29. A process for the preparation of stable developer compositions with a conductivity of from about 10.sup.-10 to about 10.sup.-12 (ohm-cm).sup.-1 over a toner concentration of from about 1 to about 6 weight percent, which comprises admixing a toner composition comprised of resin particles, pigment particles, optional charge enhancing additives, and on the surface thereof colloidal silicas, metal salts, metal salts of fatty acids, or mixtures thereof, with ferrite carrier particles containing rough surfaces thereon.

30. A process in accordance with claim 28 wherein the conductivity sensitivity is about 0.1.

31. A process in accordance with claim 28 wherein the rough carrier surfaces are obtained by the disintegration of fired carrier particles.

32. A process in accordance with claim 28 wherein there is added to the carrier a polymeric coating.

33. A process in accordance with claim 28 wherein the resin particles for the toner are selected from the group consisting of polyesters, styrene butadiene copolymers, styrene acrylate copolymers, and styrene methacrylate copolymers.

34. A process in accordance with claim 28 wherein the resin for the toner is a polyester results from the condensation reaction of dimethylterephthalate, 1,2-propanediol, 1,3-butanediol, and pentaerythritol; or wherein the polyester results from the condensation reaction of dimethylterephthalate, 1,2-propanediol, diethylene glycol, and pentaerythritol.

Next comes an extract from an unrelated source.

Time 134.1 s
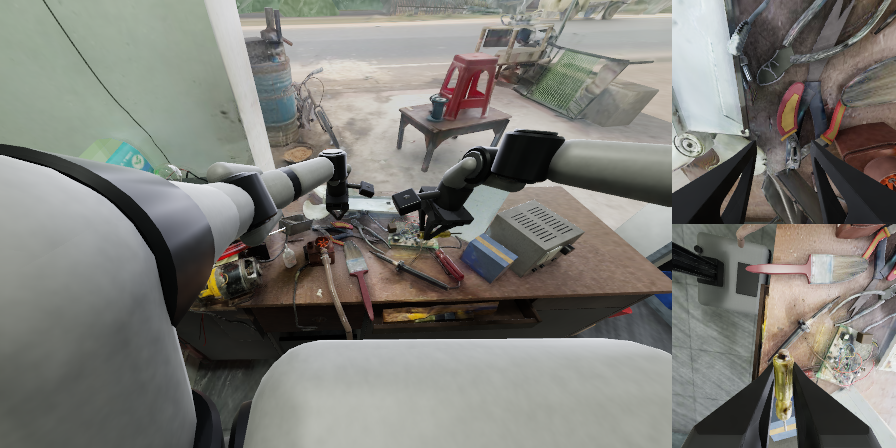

35. A developer in accordance with claim 18 wherein there is selected as the toner a styrene methylacrylate copolymer grafted with or containing a low molecular wax of polypropylene or polyethylene, and a second resin comprised of a styrene acrylate acrylonitrile terpolymer.

36. A developer in accordance with claim 18 wherein the toner is comprised of first resin particles, and second resin particles.

37. A developer in accordance with claim 1 wherein the carrier particles contain a partial or conductive coating thereover.

38. A developer composition with a conductivity of from about 10.sup.-6 to about 10.sup.-12 (ohm-cm).sup.-1, which developer is comprised of a toner containing resin particles, pigment particles and a metal salt of a fatty acid; and carrier particles with rough surfaces thereon.

39. A developer composition with a conductivity of from about 10.sup.-10 to about 10.sup.-12 (ohm-cm).sup.-1, which developer is comprised of a toner composition, and a metal salt of a fatty acid; and a carrier with rough surfaces thereon.

40. A process in accordance with claim 28 wherein the carrier particles with rough surfaces thereon are prepared by crushing or disintegrating carrier core materials.

41. A process in accordance with claim 28 wherein the rough surface carrier cores are prepared by crushing cores in the presence of hydrogen gas at a temperature of from about 300.degree. to about 500.degree. C.